At this stage of the method, the gap 30 may be adjusted, i.e. increased, in order to reduce the duration of the release step in which the imprinting pattern 12 is released from the developed resist layer 22. Not all gap settings facilitate automatic release of the stamp. Depending on the type of imprinting pattern 12 and resist layer 22, the stamp 10 can be attached to the imprinted developed resist layer 22 by a relatively high force between solidified resist and stamp. The release force that can be generated is higher for larger gaps 30. For instance, it is possible that a stamp 10 cannot be released from the developed resist layer 22 if the gap 30 is set to 50 micron, but can be released if this gap is 100 micron. This is due to the way the stamp is released, which as explained in more detail with the aid of Fig. 3.

During this release step, individual apertures 112 are switched from overpressure channel 140 to underpressure channel (vacuum) 150 by the processing element 130 controlling the respective valves 114, which causes the flexible stamp 10 to move up, i.e. the flexible stamp 10 is peeled away from the developed resist layer 22, thereby sealing the vacuum and shortening the bridge length W by one aperture pitch. This increases the force on the contact area 24 and as more apertures 112 are switched to underpressure to displace the contact front of the contact area 24 at the release side in the direction of the horizontal arrow, as shown in the bottom pane of Fig. 3, the bridge is further shortened until the force is equal to the release force of the imprinting pattern 12 of the flexible stamp 10 from the developed resist layer 22 on the substrate 20 carried by the substrate holder 120. This then relaxes by release of the stamp. With a larger gap 30, the forces normal to the substrate wafer are higher, thereby easing the stamp release. Also, the longer bridge length caused by this larger gap 30 allows more force to be applied before the vacuum seal is lost between the portion of the stamp 10 and the apertures 112 of the stamp holder 110 holding the flexible stamp 10 in place, e.g., the apertures 112 in contact with the outer edge of the flexible stamp 10.

At this point it is noted that during stamp release, the flexible stamp 10 is in equilibrium with the force required to release the stamp. The next aperture 112 can only be switched to underpressure, e.g. vacuum, after a portion of the flexible stamp 10 (on average) has released that has a size comparable to an aperture-to-aperture distance. Consequently, the rate of release of the flexible stamp 10 from the substrate 20 (rate of movement of release contact front) will be determined by the gap setting as well. For the example, if a flexible stamp 10 can be released using a gap of 50 and 100 microns, the release speed for a gap of 100 micron will be higher than that of a 50 micron gap, such that a higher release rate, i.e. the rate at which individual apertures 112 are switched to the underpressure along the direction indicated by the horizontal line, can be applied by the processing element 130, i.e. by periodically switching the corresponding valves 114 to the underpressure channel 150. The present inventors have realized that for the highest throughput of the overall imprinting process, the gap 30 setting for the imprinting step may be different to the gap 30 required for optimal stamp release during the release step shown in Fig. 3.

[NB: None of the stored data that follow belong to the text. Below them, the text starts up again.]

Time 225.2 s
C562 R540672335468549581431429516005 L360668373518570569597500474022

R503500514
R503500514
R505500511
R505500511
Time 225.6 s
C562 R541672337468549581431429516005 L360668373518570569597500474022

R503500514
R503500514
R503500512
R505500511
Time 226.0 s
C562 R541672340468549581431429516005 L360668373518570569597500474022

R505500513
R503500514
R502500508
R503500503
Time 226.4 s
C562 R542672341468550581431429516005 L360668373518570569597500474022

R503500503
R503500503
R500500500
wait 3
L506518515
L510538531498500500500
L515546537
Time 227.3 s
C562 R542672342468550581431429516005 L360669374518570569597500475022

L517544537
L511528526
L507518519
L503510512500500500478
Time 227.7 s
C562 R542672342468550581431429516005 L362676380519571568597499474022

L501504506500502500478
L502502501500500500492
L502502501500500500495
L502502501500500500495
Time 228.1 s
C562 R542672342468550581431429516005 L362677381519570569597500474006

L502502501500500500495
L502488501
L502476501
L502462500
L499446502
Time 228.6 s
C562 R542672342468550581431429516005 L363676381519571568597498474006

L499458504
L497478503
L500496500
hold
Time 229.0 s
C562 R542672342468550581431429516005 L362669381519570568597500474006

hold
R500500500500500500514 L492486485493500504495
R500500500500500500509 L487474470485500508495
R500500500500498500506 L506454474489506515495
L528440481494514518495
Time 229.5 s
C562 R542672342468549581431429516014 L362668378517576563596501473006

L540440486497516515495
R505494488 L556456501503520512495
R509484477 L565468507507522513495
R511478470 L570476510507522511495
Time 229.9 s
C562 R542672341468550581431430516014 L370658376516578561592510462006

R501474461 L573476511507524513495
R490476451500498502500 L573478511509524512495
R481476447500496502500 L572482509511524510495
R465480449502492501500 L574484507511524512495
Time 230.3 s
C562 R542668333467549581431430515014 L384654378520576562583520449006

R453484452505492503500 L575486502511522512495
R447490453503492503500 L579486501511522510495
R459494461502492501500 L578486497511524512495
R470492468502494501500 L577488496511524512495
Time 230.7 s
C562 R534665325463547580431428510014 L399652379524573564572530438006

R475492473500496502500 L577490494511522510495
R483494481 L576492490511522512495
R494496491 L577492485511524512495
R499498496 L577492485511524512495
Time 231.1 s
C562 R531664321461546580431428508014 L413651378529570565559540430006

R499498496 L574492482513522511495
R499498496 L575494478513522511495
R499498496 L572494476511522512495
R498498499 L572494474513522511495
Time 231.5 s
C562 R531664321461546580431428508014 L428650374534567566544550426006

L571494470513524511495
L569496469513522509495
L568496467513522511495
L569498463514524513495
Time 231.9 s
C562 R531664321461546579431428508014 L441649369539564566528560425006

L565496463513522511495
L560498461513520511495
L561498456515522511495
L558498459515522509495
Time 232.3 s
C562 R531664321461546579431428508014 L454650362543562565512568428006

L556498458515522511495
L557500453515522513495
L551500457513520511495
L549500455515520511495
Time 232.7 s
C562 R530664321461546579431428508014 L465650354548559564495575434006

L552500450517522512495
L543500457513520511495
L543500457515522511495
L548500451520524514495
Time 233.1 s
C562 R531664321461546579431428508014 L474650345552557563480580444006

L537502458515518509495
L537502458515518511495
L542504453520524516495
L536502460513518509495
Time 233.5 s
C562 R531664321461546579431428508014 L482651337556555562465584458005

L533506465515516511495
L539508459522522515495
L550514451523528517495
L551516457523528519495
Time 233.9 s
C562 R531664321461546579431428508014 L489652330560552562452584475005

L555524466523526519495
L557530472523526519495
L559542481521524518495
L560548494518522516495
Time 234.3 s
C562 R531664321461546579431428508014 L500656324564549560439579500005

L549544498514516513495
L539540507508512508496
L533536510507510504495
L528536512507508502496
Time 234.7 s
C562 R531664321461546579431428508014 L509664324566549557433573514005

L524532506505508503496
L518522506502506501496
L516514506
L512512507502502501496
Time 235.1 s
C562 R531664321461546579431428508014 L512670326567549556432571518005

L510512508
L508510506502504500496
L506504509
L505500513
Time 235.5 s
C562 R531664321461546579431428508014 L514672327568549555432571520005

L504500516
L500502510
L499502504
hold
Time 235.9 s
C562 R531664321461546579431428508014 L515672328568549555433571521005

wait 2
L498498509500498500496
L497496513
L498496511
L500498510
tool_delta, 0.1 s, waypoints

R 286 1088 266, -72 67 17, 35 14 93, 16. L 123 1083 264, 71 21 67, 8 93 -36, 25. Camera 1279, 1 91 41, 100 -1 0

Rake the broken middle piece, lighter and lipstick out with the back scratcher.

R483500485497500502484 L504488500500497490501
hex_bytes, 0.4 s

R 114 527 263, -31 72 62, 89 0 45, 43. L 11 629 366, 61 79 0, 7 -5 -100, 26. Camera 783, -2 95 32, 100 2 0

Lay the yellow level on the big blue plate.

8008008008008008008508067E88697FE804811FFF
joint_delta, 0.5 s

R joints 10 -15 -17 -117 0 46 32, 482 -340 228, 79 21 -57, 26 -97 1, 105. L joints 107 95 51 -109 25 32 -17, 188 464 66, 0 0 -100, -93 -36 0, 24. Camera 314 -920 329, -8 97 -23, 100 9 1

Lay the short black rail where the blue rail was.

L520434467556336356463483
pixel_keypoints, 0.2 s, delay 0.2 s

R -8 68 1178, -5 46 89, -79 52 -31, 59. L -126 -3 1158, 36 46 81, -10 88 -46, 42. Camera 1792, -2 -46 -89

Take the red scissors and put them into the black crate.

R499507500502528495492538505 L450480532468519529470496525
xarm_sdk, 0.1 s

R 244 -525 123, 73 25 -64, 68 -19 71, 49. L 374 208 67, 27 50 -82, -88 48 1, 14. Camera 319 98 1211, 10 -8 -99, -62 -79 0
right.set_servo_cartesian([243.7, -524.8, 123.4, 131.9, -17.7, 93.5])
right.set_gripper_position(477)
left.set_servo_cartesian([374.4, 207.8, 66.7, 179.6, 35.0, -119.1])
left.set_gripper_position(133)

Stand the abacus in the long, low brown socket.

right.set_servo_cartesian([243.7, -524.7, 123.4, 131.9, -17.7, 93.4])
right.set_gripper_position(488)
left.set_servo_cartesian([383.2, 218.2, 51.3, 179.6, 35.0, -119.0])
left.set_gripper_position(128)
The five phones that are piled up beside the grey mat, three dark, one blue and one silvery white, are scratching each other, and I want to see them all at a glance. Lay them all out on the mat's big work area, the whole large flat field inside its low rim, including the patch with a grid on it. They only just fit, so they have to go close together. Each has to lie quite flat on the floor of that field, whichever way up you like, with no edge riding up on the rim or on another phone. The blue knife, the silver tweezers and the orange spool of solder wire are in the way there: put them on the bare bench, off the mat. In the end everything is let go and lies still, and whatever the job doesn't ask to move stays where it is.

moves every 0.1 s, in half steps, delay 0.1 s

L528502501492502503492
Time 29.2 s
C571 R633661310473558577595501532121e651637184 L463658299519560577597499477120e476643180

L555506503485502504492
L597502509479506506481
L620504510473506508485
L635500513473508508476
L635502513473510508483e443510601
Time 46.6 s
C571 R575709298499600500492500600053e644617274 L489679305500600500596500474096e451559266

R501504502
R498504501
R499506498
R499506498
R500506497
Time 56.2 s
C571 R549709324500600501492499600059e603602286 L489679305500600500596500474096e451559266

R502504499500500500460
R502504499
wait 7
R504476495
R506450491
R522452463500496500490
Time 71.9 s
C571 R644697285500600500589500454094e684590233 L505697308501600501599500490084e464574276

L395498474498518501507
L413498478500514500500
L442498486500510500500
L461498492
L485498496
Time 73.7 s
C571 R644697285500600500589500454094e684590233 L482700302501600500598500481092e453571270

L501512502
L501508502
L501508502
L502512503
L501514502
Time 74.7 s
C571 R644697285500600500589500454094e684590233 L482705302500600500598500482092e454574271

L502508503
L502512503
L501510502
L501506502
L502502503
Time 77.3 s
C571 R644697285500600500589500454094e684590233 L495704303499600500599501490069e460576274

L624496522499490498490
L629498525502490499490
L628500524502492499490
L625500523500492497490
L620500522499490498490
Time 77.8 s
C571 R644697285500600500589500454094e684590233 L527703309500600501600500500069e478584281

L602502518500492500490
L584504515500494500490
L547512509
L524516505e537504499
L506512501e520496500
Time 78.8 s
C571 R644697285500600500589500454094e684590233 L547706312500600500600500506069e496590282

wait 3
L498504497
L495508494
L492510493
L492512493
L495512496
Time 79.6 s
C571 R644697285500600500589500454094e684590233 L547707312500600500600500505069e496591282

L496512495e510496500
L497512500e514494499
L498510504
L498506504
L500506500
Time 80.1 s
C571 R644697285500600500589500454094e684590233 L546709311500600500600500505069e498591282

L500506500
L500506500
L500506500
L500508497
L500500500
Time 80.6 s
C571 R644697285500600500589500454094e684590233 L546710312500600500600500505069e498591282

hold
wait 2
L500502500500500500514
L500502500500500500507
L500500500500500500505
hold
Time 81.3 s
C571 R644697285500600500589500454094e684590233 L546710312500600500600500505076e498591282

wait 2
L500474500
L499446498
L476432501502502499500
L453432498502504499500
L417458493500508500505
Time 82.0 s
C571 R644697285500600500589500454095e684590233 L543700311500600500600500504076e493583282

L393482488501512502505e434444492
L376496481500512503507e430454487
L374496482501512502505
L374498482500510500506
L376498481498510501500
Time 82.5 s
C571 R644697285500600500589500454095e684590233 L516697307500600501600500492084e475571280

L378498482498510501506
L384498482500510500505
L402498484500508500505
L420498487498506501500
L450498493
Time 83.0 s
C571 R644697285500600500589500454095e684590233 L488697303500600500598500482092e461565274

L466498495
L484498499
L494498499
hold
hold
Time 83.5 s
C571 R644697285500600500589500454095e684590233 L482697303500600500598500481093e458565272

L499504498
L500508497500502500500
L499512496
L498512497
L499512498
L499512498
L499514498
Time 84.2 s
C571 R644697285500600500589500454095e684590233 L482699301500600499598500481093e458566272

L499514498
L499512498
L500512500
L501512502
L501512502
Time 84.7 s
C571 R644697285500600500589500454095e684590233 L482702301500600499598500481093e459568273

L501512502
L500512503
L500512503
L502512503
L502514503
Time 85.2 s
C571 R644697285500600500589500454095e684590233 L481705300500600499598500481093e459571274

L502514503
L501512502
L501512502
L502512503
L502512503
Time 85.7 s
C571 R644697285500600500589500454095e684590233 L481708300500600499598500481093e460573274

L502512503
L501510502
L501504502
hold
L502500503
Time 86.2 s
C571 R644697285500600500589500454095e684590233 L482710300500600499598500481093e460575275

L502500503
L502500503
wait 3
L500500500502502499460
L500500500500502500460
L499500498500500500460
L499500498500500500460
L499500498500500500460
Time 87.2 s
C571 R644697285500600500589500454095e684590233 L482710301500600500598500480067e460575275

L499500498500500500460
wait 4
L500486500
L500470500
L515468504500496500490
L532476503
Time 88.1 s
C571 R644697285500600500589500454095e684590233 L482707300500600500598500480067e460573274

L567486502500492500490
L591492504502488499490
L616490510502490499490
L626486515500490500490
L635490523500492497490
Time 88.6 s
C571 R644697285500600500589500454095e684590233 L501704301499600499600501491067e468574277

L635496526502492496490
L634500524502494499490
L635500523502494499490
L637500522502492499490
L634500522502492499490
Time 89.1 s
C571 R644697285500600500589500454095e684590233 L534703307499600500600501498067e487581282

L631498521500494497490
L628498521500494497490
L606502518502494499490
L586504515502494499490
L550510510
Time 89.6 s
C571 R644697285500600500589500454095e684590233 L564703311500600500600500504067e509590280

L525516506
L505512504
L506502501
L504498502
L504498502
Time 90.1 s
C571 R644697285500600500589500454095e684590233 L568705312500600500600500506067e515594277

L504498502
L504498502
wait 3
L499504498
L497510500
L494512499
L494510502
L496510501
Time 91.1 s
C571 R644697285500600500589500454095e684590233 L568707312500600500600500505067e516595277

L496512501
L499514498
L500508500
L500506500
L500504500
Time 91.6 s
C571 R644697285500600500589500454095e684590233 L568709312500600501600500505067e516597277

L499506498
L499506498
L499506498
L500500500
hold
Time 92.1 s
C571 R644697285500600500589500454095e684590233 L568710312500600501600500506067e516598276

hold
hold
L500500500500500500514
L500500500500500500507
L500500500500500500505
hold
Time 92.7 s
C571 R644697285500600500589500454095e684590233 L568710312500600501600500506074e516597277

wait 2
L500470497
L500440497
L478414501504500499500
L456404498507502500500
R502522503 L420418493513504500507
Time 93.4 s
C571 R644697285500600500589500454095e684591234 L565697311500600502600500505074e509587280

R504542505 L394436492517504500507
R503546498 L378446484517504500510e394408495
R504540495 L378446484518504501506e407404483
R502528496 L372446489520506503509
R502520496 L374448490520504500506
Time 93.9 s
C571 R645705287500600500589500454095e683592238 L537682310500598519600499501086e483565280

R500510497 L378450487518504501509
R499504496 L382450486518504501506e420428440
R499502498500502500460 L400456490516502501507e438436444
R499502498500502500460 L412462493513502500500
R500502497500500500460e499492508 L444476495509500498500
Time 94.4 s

In the imprinting apparatus 100 of the prior art, the processing element 130 is typically configured to release the flexible stamp 10 from the substrate 20 including the developed resist layer 22 at a constant rate during the release step. In accordance with at least some of the embodiments of the present invention, the processing element 130 is adapted to vary the rate at which apertures 112 are switched to the underpressure depending on certain process parameters, as will be explained in more detail below. This can significantly reduce the duration of the release step compared to prior art imprinting methods, in which this rate is typically constant during the entire release step and based on a worst case scenario (compare reasoning for imprint step above also). In contrast, in accordance with at least some embodiments of the present invention, it has been recognized that this rate can be increased during certain phases of the release step, thereby reducing the overall duration of this step.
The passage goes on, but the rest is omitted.